City Table Review
Winter 2002

(Please note:  the text of the below review is archived on my site for promotional purposes only, as it is no longer on Larry Winfield’s website.  The original review quoted several poetry excerpts, which have been edited out for the purpose of length.)


Lollygagged and Flannel Flogged

Adam Watson

iUniverse.com, Writers Club Press, 2001

$10.95, 96 pages

ISBN 0-595-17495-7

 


 

 

Born in Kokomo, Indiana on February 7, 1974, Adam Watson lived in Las Vegas and Crete, Greece before moving with his mother to Louisville, Kentucky in 1981. His short play The Birdbath was performed at Bunbury Theatre in 1995. he is currently an English major at the University of Louisville. Lollygagged and Flannel Flogged is Adam's first published book.

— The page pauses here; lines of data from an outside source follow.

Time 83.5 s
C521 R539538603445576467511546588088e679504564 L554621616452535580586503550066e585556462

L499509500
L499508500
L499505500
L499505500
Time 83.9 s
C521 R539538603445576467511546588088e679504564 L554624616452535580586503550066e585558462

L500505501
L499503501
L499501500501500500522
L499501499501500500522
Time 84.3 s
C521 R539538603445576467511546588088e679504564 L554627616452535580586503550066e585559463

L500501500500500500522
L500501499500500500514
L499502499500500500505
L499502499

The foreword of this cool book is alone worth the price. Mr. Watson's philosophy of poetry is one that I and most of my performance poetry friends from Chicago have expounded for years - that intentional obfuscation set to verse to demonstrate high intelligence and artistic originality is bullshit, that it shows utter contempt for the reading and listening audience. I've always said that a two minute poem that requires a five minute introduction is a piece of crap, that art that must be explained is next to worthless and such precious creators need to get over their elitist, over-educated asses. So what that they get more ink space than poets who communicate to the Reader instead of down to the Reader? In the grand scheme of things, poetry is still a minor player in the art world outside of academia...sorry, but, being a saloon poet, this is a favorite rant of mine. Anyway, Mr. Watson's book is a fine collection of eclectic intelligence, poems full of inspired twists of metaphor that aren't just clever to impress, cool insights that don't push their emotions at you either. The best poems never have to wield a sledge hammer, become anthems or rabble-rousing speeches (nothing wrong with anthems, they just aren't poems...)

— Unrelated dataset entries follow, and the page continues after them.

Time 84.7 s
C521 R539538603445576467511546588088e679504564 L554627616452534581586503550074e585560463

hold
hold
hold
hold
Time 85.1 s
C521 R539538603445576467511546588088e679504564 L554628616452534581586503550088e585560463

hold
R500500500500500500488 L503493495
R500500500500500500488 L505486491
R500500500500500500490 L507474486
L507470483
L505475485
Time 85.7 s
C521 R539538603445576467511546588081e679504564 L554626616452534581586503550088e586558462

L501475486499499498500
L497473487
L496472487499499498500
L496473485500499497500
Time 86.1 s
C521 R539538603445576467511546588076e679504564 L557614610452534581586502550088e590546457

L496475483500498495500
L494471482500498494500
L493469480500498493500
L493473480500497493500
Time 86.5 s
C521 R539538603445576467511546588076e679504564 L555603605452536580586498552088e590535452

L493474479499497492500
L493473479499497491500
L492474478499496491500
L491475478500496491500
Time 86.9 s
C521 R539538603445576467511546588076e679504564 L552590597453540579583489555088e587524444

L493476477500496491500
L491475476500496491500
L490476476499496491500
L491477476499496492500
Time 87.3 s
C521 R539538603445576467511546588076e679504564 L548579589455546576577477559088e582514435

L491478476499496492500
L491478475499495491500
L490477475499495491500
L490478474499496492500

There are too many great poems in Adam's book to do them all justice, so, to mention just a few: poems triggering your own memories of school, friends, funerals, particular mornings-after staring at strange faces; hilarious poems about poetry; the reality and raw grind of the touring troubador's life; an intelligently erotic tale of a lap dance, told from both sides . . . The one-liners scattered throughout are gems . . .

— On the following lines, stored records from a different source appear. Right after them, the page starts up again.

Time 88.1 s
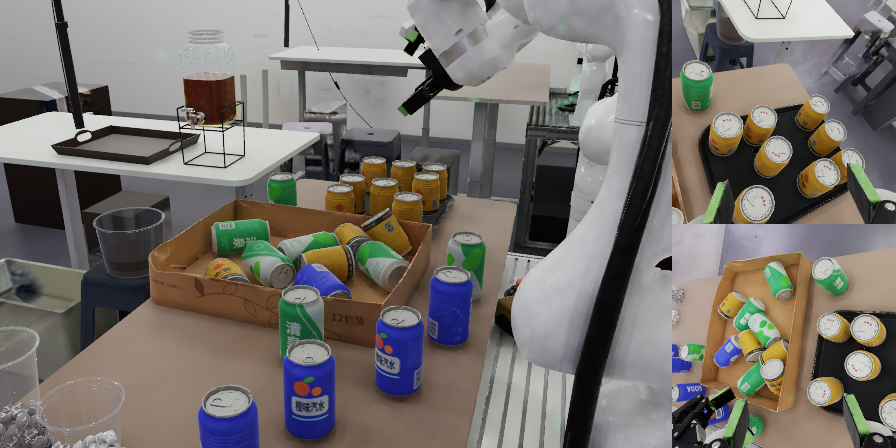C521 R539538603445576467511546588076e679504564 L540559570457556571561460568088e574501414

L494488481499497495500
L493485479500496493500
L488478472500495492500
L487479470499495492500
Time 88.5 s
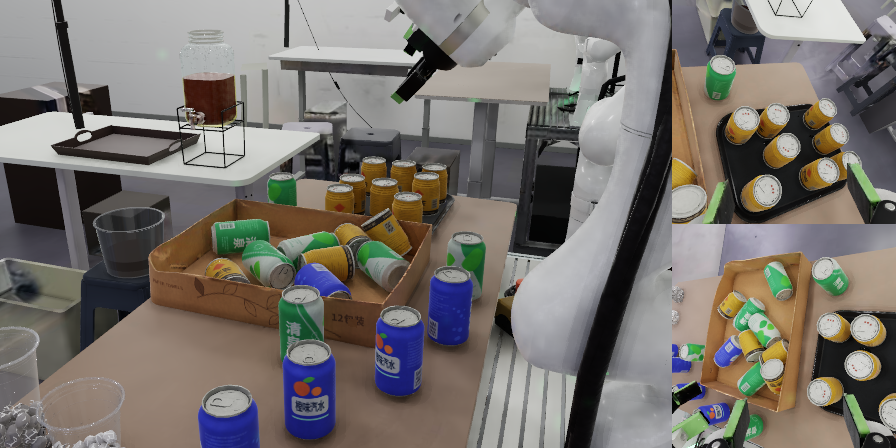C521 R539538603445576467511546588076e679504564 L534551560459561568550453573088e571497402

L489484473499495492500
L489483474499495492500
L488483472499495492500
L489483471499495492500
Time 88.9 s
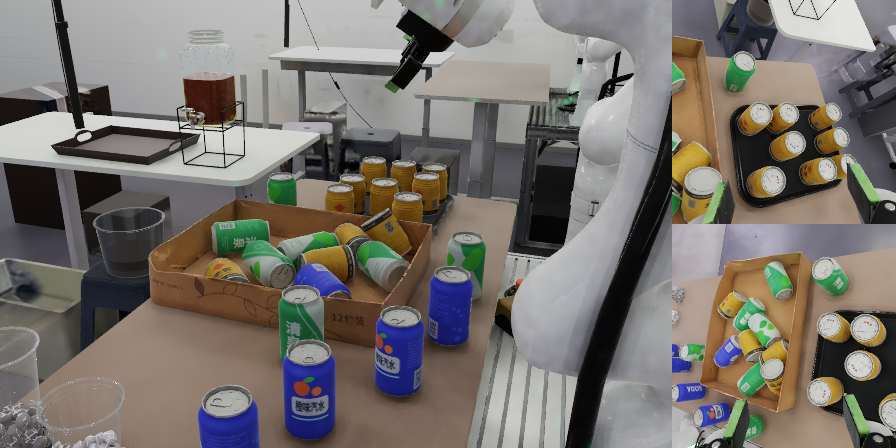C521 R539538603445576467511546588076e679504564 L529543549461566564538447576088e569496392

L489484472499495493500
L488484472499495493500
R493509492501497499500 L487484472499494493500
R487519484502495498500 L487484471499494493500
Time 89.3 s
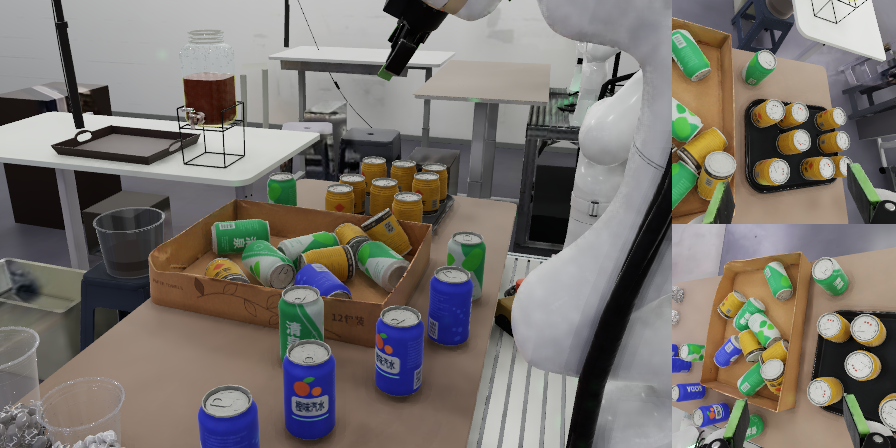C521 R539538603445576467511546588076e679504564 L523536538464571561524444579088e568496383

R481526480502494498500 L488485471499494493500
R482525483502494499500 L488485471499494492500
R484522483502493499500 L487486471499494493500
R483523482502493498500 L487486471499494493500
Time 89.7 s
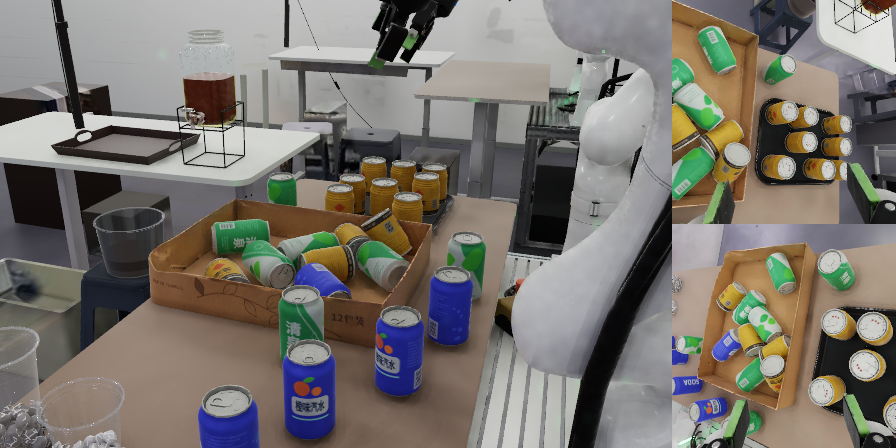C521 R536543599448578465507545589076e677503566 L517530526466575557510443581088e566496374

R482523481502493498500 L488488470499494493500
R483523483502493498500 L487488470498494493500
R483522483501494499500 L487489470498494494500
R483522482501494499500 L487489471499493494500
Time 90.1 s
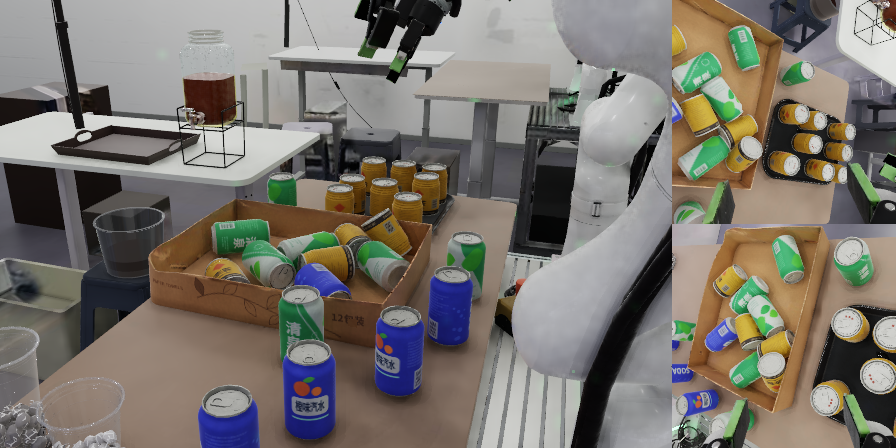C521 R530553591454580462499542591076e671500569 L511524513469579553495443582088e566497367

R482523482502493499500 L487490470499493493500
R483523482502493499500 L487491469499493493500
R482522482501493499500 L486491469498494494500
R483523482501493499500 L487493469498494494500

The photos in the book, by Douglas Staley, are an excellent complement to the poems in the book; not there to illustrate any of the pieces, but as poems in their own right, sparking introspection in concert with Adam's words. Mr. Staley lives in Louisville and is currently working on an Arts degree. This is the first time his photos have been published.

This is a great book of verse, let alone being Adam's first. I look forward to reading, and hearing, his poetry in the future.